LONDON -- U.S. President George W. Bush and British Prime Minister Tony Blair have taken a "shoulder-to-shoulder" stance on Iraq -- literally. On April 6, 2002, the two leaders emerged from four hours of talks at the president's Texas ranch, stood side by side for the cameras and declared their undying opposition to Saddam Hussein's regime.
The American-British special relationship over Iraq has had its ups and downs -- most notably in August 2002, when Blair annoyed Washington hawks by calling for weapons inspections before invasions. But Downing Street denied that these were serious disagreements, issuing a statement that said Britain and America are in "100 percent agreement" that Iraq must be "dealt with." In his keynote speech to a Labour Party conference in October 2002, Blair declared, "I believe in this British-American alliance . . . and I will fight long and hard to maintain it."
But for all the declared unity over Iraq, there's one little thing America and Britain disagree on: whether Saddam Hussein's Ba'ath Party regime has links with Osama bin Laden's al-Qaeda network. Behind the claims of "common purpose" and "unity of mission," U.S. and U.K. officials are at loggerheads over the Bush administration's allegation that Hussein and bin Laden are in cahoots.
Leading Bush officials have made claims of a Hussein-bin Laden link central to their justifications for invading Iraq. "There clearly are contacts between al-Qaeda and Iraq that can be documented," said National Security Adviser Condoleezza Rice in September, though she didn't provide any evidence for these "contacts," much less documentation. Asked whether there is a link between Hussein and bin Laden, Defense Secretary Donald Rumsfeld replied, "I have no desire to go beyond saying the answer is 'yes.' "
President Bush has gone beyond saying "yes," alleging that Hussein is using al-Qaeda as a private army. "The danger is that al-Qaeda becomes an extension of Saddam's madness and his hatred and his capacity to extend weapons of mass destruction around the world," Bush has said, his paranoia clearly working overtime. After the horrific Bali bombings in October, Bush pointed the finger of blame at the alleged Hussein-bin Laden network. "We need to think about Saddam using al-Qaeda to do his dirty work, to not leave fingerprints behind," he said. "This is a man who, in my judgment, would like to use al-Qaeda as a forward army."
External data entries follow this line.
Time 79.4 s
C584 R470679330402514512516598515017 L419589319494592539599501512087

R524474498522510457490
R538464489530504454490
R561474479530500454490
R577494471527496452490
British officials could not disagree more. Publicly, Blair's ministers choose to say little about America's claims of a Hussein-bin Laden love-in, instead focusing their pro-war arguments on Hussein's alleged weapons of mass destruction and his human-rights abuses. Privately, however, British officials and experts ridicule American claims of a link, arguing that nothing is less likely than Hussein having contacts with bin Laden.
"Quite the opposite," said one British official when asked by The Guardian whether Iraq and al-Qaeda could possibly be working together. Indeed, the article confidently asserted, "British intelligence agencies are dismissing claims by the Bush administration that there are links between Iraq and the al-Qaida terrorist network."
Free from the constraints of officialdom, Alex Standish, the British editor of the military magazine Jane's Intelligence Digest, is able to go one better. "They are diametrically opposed," he said. "Absolutely, diametrically opposed. I can't see any reason why Saddam, coming from an Arab nationalist and fairly secular background, would have any interest in supporting an extremist religious ideology, which is ultimately opposed to everything he has ever stood for."
Bush, of course, would beg to differ, going so far as to say he "can't distinguish between the two -- because they're both equally as bad and equally as evil and equally as destructive." Where British officials see Iraq and al-Qaeda as polar opposites, Bush and his supporters see an "evil mass," with Hussein and bin Laden plotting America's downfall together.
As a result of these disagreements between the British and American camps, the Bush and Blair governments sometimes seem to be plotting action against very different regimes. The Bush administration has identified a regime that is dangerously close to al-Qaeda, with plans to spread terror around the world; the Blair government sees a regime that has little to do with al-Qaeda but that poses a big threat to its own people.
How can Britain and the United States disagree so profoundly on this aspect of Hussein's regime -- on its intentions and capabilities -- yet still maintain a unified front? The behind-the-scenes disagreements over one of the United States' central allegations against Hussein don't seem to have made any impact on Britain and America's "shoulder-to-shoulder" stance. Why not? Because Bush and Blair's public declarations about Iraq have little to do with what is happening inside Iraq itself. They may be driven less by hard evidence of Hussein's weapons, terrorism or torture than by a desire to strut Britain and the United States' moral superiority on the international stage.
But Bush and Blair's proud declarations about standing up to "evil Saddam" exist in a parallel universe to actual evidence of Iraqi wrongdoing. And Bush and Blair aren't about to let anything such as facts or profound disagreements between their officials stand in the way of their worldly ambitions. That is why -- even as the British mock the Bush administration behind its back and doubt the United States' premise for invading Iraq -- Bush and Blair will no doubt continue to stand "shoulder-to-shoulder."
Brendan O'Neill is a London-based journalist and assistant editor of spiked.